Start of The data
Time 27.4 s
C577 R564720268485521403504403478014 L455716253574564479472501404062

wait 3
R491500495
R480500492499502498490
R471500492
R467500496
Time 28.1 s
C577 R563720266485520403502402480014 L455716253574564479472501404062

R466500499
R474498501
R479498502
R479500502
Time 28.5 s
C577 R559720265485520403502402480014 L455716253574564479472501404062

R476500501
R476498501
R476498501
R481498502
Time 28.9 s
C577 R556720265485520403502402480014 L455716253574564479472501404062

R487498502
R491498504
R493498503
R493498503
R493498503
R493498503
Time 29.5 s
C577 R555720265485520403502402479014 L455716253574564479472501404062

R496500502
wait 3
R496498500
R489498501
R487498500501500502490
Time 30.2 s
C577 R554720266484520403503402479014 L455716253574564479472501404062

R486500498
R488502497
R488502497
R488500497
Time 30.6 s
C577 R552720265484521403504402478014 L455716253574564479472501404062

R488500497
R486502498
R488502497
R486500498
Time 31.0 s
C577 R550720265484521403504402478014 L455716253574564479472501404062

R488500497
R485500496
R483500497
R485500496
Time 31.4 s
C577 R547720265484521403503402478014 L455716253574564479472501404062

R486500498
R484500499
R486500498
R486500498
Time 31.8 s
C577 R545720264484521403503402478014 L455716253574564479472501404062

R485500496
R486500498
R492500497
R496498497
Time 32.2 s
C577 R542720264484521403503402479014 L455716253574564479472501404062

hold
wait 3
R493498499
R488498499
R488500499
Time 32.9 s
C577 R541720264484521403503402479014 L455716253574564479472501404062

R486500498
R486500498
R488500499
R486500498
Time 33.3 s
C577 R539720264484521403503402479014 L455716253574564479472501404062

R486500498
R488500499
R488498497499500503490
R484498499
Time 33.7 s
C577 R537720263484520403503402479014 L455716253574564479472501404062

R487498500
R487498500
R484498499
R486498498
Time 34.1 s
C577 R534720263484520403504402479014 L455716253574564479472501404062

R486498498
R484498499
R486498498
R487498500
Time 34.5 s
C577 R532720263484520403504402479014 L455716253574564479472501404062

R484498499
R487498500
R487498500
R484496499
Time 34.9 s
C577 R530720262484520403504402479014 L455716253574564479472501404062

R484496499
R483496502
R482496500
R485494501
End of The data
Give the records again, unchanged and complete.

Time 27.4 s
C577 R564720268485521403504403478014 L455716253574564479472501404062

wait 3
R491500495
R480500492499502498490
R471500492
R467500496
Time 28.1 s
C577 R563720266485520403502402480014 L455716253574564479472501404062

R466500499
R474498501
R479498502
R479500502
Time 28.5 s
C577 R559720265485520403502402480014 L455716253574564479472501404062

R476500501
R476498501
R476498501
R481498502
Time 28.9 s
C577 R556720265485520403502402480014 L455716253574564479472501404062

R487498502
R491498504
R493498503
R493498503
R493498503
R493498503
Time 29.5 s
C577 R555720265485520403502402479014 L455716253574564479472501404062

R496500502
wait 3
R496498500
R489498501
R487498500501500502490
Time 30.2 s
C577 R554720266484520403503402479014 L455716253574564479472501404062

R486500498
R488502497
R488502497
R488500497
Time 30.6 s
C577 R552720265484521403504402478014 L455716253574564479472501404062

R488500497
R486502498
R488502497
R486500498
Time 31.0 s
C577 R550720265484521403504402478014 L455716253574564479472501404062

R488500497
R485500496
R483500497
R485500496
Time 31.4 s
C577 R547720265484521403503402478014 L455716253574564479472501404062

R486500498
R484500499
R486500498
R486500498
Time 31.8 s
C577 R545720264484521403503402478014 L455716253574564479472501404062

R485500496
R486500498
R492500497
R496498497
Time 32.2 s
C577 R542720264484521403503402479014 L455716253574564479472501404062

hold
wait 3
R493498499
R488498499
R488500499
Time 32.9 s
C577 R541720264484521403503402479014 L455716253574564479472501404062

R486500498
R486500498
R488500499
R486500498
Time 33.3 s
C577 R539720264484521403503402479014 L455716253574564479472501404062

R486500498
R488500499
R488498497499500503490
R484498499
Time 33.7 s
C577 R537720263484520403503402479014 L455716253574564479472501404062

R487498500
R487498500
R484498499
R486498498
Time 34.1 s
C577 R534720263484520403504402479014 L455716253574564479472501404062

R486498498
R484498499
R486498498
R487498500
Time 34.5 s
C577 R532720263484520403504402479014 L455716253574564479472501404062

R484498499
R487498500
R487498500
R484496499
Time 34.9 s
C577 R530720262484520403504402479014 L455716253574564479472501404062

R484496499
R483496502
R482496500
R485494501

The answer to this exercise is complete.